Introduction
Design patterns are a collection of programming methodologies used in day-to-day programming. They represent solutions to some commonly occurring problems in the programming industry, which have intuitive solutions.
Sooner or later, a desktop program, mobile app, or some other type of software will inevitably become complex and start exhibiting certain kinds of problems. These problems are typically related to the complexity of our codebase, non-modularity, inability to separate certain parts from each other, etc.
For this reason, design patterns have become the de facto standard in the programming industry since their initial use a few decades ago due to their ability to solve many of these problems. In this article, we will dive deeper into one of these methodologies - namely, the Factory Method Pattern.
Creational Design Patterns
The Factory Method Pattern is one of several Creational Design Patterns we often use in Java. Their purpose is to make the process of creating objects simpler, more modular, and more scalable.
These patterns control the way we define and design the objects, as well as how we instantiate them. Some encapsulate the creation logic away from users and handles creation (Factory and Abstract Factory), some focus on the process of building the objects themselves (Builder), some minimize the cost of creation (Prototype) and some control the number of instances on the whole JVM (Singleton).
Specifically, the Factory Method and Abstract Factory are very common in Java software development.
The Factory Method Pattern
The Factory Method Pattern (also known as the Virtual Constructor or Factory Template Pattern) is a creational design pattern used in object-oriented languages.
The main idea is to define an interface or abstract class (a factory) for creating objects. Though, instead of instantiating the object, the instantiation is left to its subclasses.
Each object is created through a factory method available in the factory - which can either be an interface or an abstract class.
If the factory is an interface - the subclasses must define their own factory methods for creating objects because there is no default implementation.
If the factory is a class - the subclasses can use existing implementation or optionally override factory methods.
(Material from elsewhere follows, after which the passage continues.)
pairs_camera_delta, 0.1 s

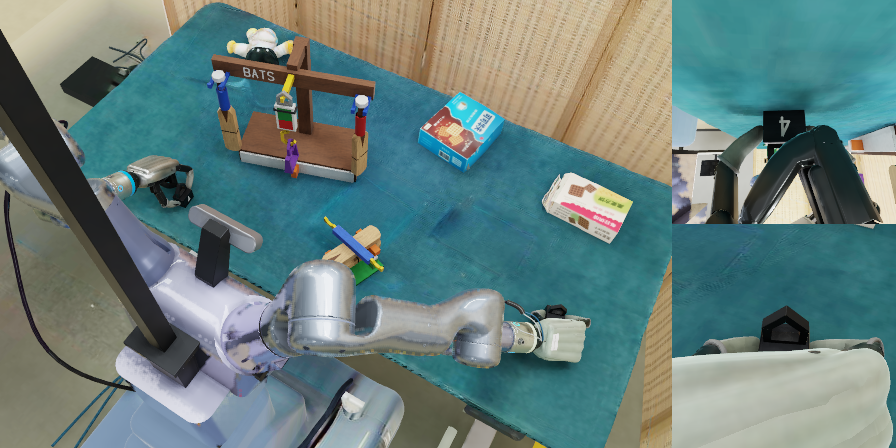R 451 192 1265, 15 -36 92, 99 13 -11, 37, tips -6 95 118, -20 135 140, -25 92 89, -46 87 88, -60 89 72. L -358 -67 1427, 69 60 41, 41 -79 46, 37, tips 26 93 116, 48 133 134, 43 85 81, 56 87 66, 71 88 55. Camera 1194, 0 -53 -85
With the Factory Pattern, the object creation logic is hidden from the client. Instead of knowing the exact object class and instantiating it through a constructor, the responsibility of creating an object is moved away from the client.
The client can then create objects through a common interface which simplifies the process.
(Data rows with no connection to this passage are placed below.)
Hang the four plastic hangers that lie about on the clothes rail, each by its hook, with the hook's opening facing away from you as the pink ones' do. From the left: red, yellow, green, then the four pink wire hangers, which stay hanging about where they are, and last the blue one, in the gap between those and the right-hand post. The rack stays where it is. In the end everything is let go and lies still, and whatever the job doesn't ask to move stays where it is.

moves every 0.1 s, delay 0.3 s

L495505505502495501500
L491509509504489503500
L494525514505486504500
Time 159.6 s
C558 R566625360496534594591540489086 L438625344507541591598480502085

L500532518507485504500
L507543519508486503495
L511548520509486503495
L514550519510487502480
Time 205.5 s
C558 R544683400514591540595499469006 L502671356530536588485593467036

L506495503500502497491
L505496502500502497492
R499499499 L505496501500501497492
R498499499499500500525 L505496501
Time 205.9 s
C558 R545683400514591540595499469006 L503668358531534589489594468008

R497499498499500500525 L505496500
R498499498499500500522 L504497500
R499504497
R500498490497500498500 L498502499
This approach separates the object creation from the implementation, which promotes loose coupling and thus easier maintenance and upgrades.
Motivation
After some theoretical introduction, let's see the Factory Pattern in practice.
Imagine we're trying to build our own spaceship. Since this is a simplified example, we'll also simplify the construction and say that our spaceship consists of a hull, an Engine, and a satellite Dish:
public class SpaceshipHangar {
public Spaceship createSpaceship() {
Spaceship ship = new Spaceship();
Engine engine = new SublightEngine();
Dish dish = new RoundDish();
ship.setEngine(engine);
ship.setDish(dish);
return ship;
}
}
Note: SublightEngine and RoundDish are subclasses of Engine and Dish, respectively.
Now imagine that you showed your new spaceship to a friend, and suddenly they want a spaceship of their own too. But instead of the SublightEngine they want to put a HyperdriveEngine, and instead of the RoundDish they want to put a SquareDish:
public class SpaceshipHangar {
public Spaceship createSpaceship() {
Spaceship ship = new Spaceship();
Engine engine = new HyperdriveEngine();
Dish dish = new SquareDish();
ship.setEngine(engine);
ship.setDish(dish);
return ship;
}
}
Since the instantiations are hard-coded, you could either create a duplicate of your original method or change its code.
If you duplicate the method each time someone else wants to make a slight modification to the ship, this quickly becomes a problem because you will have lots of almost identical methods with minimal difference.
If you change the original code, then the method itself looses the point because it needs to be rewritten every time someone wants to make a small change to the ship.
This goes on as you add more related variations of a logical collection - all spaceships for instance.
Implementation
To solve this problem, we can create a Factory of spaceships and leave the specifics (which engine or dish is used) to the subclasses to define.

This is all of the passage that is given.